The assembled circuit:

![Alt Text](https://github.com/narner/Arduino-AudioKitOSX/raw/master/Schematic Files/AssembledCircuit.png)

The Arduino sketch is found in the SerialInputReading folder. The data from the potentiometers and the SPDT switch is read by the readAndSendPotentiometerDataIfChanged method. This method is called in the void loop(), so that the potentiometer values are checked exectued as long as the Arduino sketch is running.

First, a variable is created that reads the the input value for the analog pin that the potentiometer is connected to. The first potentiometer's data is read on Analog Input 0 (A0), and the second potentiometer's data is read on Analog Input 1 (A1).

///Potentiometer One
// Read the input on analog pin 0:
int potentiometerOneValue = analogRead(A0);

Then, the raw value from the potentiometer (the Arduino reads analog input as values to between 0 and 1023) to be a voltage value between 0 and 1:

int potOneVoltageValue = potentiometerOneValue * (1.0 / 1023.0);

Next, the value of the potentiometer is printed through the serial output. The format below is used so that the SerialCommunicator can correctly parse the values from the serial bus.

Serial.print("!pot1");
Serial.print(potOneVoltageValue);
Serial.print(";");

The readAndSendSwitchDataIfChanged method reads the state of the SPDT switch, which will be used to switch the instrument on and off, and is also called in the void loop().

The pin the switch is attached is digital pin 2: const int switchPin = 2;

The switch's state (whether it's HIGH or LOW) is determined by using the digitalRead function, which, according to the Arduino documentation, "Reads the value from a specified pin, either HIGH or LOW".

A series of checks are then performed. If the state of switchState is different from the value of lastSwitchState, then we'll check the current state of switchState.

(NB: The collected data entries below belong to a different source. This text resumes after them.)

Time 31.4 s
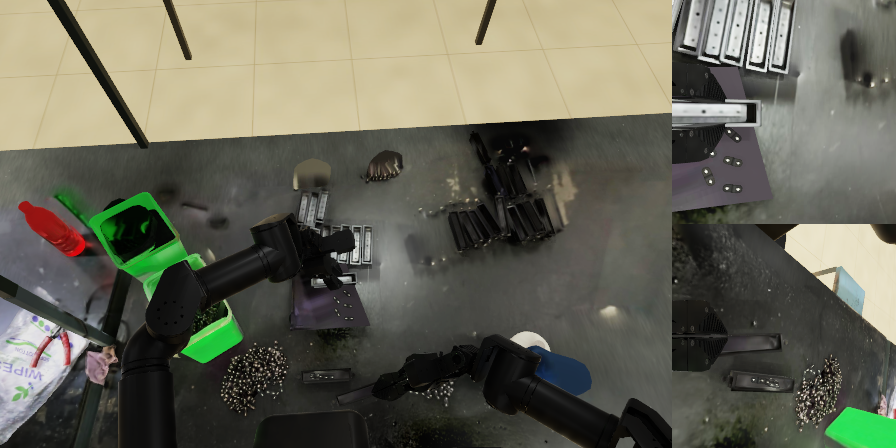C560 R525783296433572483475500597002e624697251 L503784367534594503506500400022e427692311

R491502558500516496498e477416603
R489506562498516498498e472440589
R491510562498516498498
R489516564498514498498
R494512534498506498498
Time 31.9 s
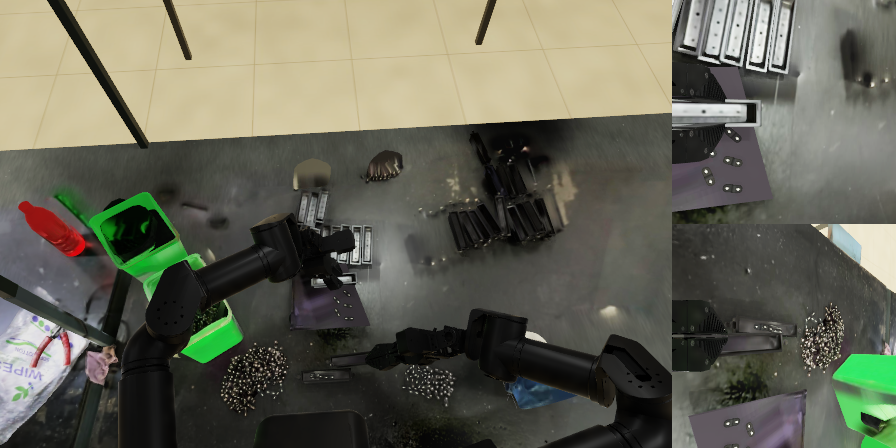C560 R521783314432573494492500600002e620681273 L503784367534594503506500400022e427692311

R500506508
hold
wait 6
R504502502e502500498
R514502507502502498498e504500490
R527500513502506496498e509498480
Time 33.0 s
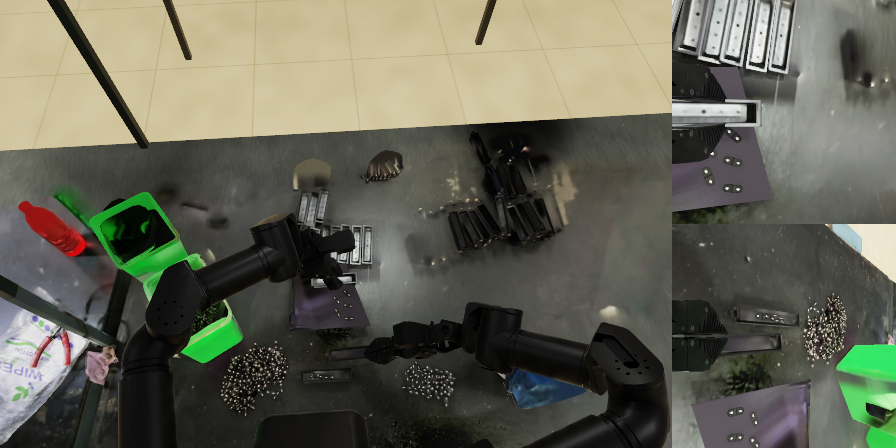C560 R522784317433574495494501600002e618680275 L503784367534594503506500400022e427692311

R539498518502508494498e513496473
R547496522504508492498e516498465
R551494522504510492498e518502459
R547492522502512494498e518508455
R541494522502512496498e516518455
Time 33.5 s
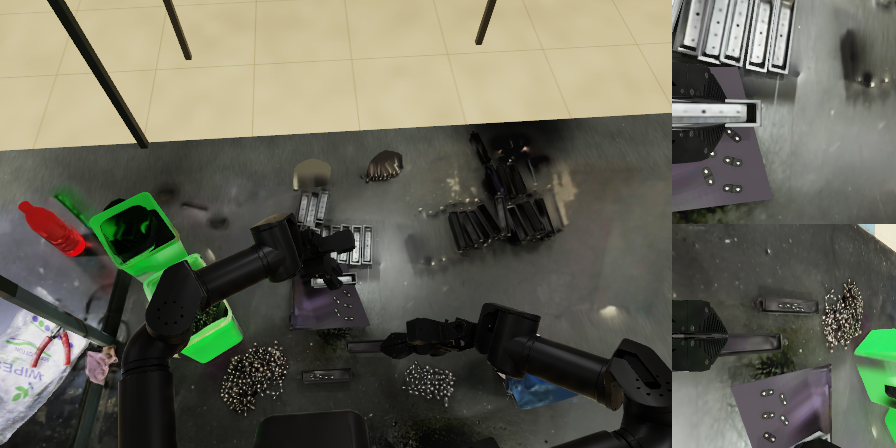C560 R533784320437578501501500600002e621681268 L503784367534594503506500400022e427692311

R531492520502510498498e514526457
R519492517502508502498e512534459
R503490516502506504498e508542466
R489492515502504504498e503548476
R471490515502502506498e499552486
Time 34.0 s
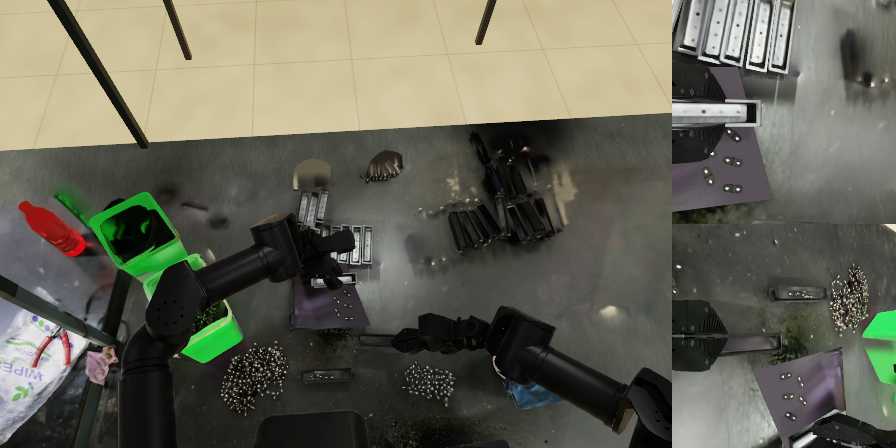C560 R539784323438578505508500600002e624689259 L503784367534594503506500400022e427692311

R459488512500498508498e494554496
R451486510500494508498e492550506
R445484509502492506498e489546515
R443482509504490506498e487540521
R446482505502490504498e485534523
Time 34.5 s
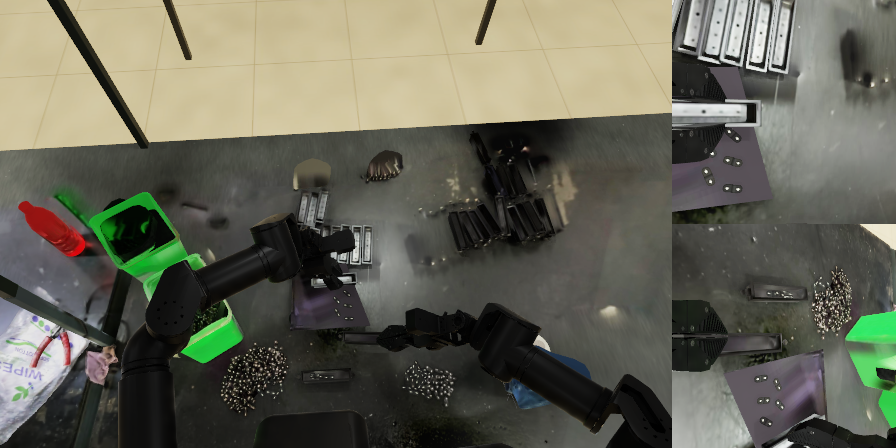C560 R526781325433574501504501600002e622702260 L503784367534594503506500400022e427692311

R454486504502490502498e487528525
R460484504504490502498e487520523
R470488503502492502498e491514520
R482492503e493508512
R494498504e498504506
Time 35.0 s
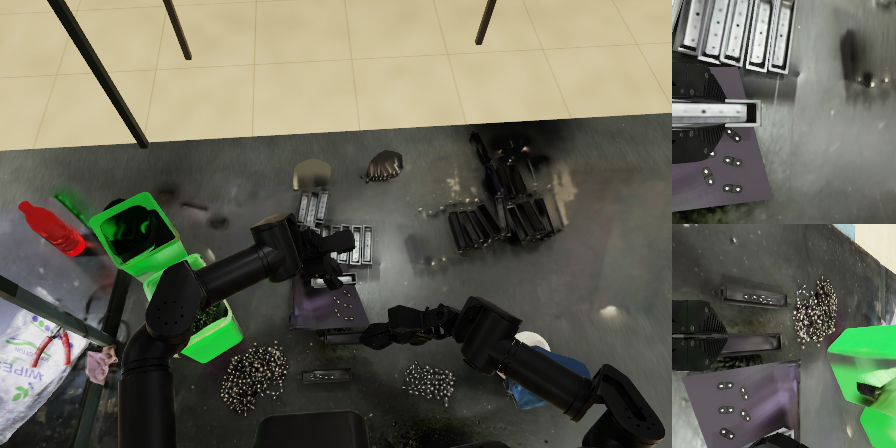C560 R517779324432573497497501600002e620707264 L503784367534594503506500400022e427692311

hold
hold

If the current state is HIGH, then the switch went from "Off" to "On". The following output would then be written to the serial log:

Serial.print("!state");
Serial.print("1");
Serial.print(";");

Otherwise, the switch state is LOW, and the switch went from "On" to "Off". The following output would then be written to the serial log:

Serial.print("!state");
Serial.print("0");
Serial.print(";");

A delay of 50 milliseconds is added to prevent bouncing. Effectively, we're checking the state of the input twice in a short time to make sure the button is "definitely pressed" (Arduino documentation).

Finally, at the end of the method, we save the lastSwitchState value as that of the current switchState.

##Xcode Project

NOTE: Xcode 7.3 is required to run this project. Because it uses CocoaPods, make sure to open the .xcworkspace file, and not the .xcodeproj file.

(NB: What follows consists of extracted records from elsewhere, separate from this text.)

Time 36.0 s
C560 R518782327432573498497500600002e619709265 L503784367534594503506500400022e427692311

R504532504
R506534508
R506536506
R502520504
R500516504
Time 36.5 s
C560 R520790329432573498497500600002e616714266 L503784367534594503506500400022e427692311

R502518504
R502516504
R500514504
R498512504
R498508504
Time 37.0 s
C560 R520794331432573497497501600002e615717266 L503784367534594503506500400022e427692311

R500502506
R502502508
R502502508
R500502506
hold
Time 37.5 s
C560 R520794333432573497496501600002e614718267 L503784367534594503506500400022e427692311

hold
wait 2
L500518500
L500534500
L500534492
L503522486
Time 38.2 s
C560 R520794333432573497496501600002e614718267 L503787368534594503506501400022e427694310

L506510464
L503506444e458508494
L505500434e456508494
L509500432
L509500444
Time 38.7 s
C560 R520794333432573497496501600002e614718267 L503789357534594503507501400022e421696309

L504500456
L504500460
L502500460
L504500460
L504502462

There are three classes in the app; the Serial Communicator, FMSynth, and the View Controller. The View Controller is responsible both for opening the serial port so communication can occur:

let serialPort = ORSSerialPort(path: "/dev/tty.usbmodem1411")
serialCommunicator.serialPort = serialPort

and, for creating an instance of FMSynth:

let fmSynth = FMSynth()

The FMSynth class specifies the values of the properties that we want to use for our oscillator. AKFMOscillatorhas six properties that can be modified:

    let fmOscillator = AKFMOscillator(
        waveform: AKTable(.Sine),
        baseFrequency: 440,
        carrierMultiplier: 1,
        modulatingMultiplier: 1,
        modulationIndex: 1,
        amplitude: 0.2
    )

These properties are then added to our instrument, and assigned to the instance variables of AKFMOscillator:

    override init() {
        super.init()
        AudioKit.output = fmOscillator
        AudioKit.start()
    }

For this project though, we're just going to control the frequency and modulationIndex properties.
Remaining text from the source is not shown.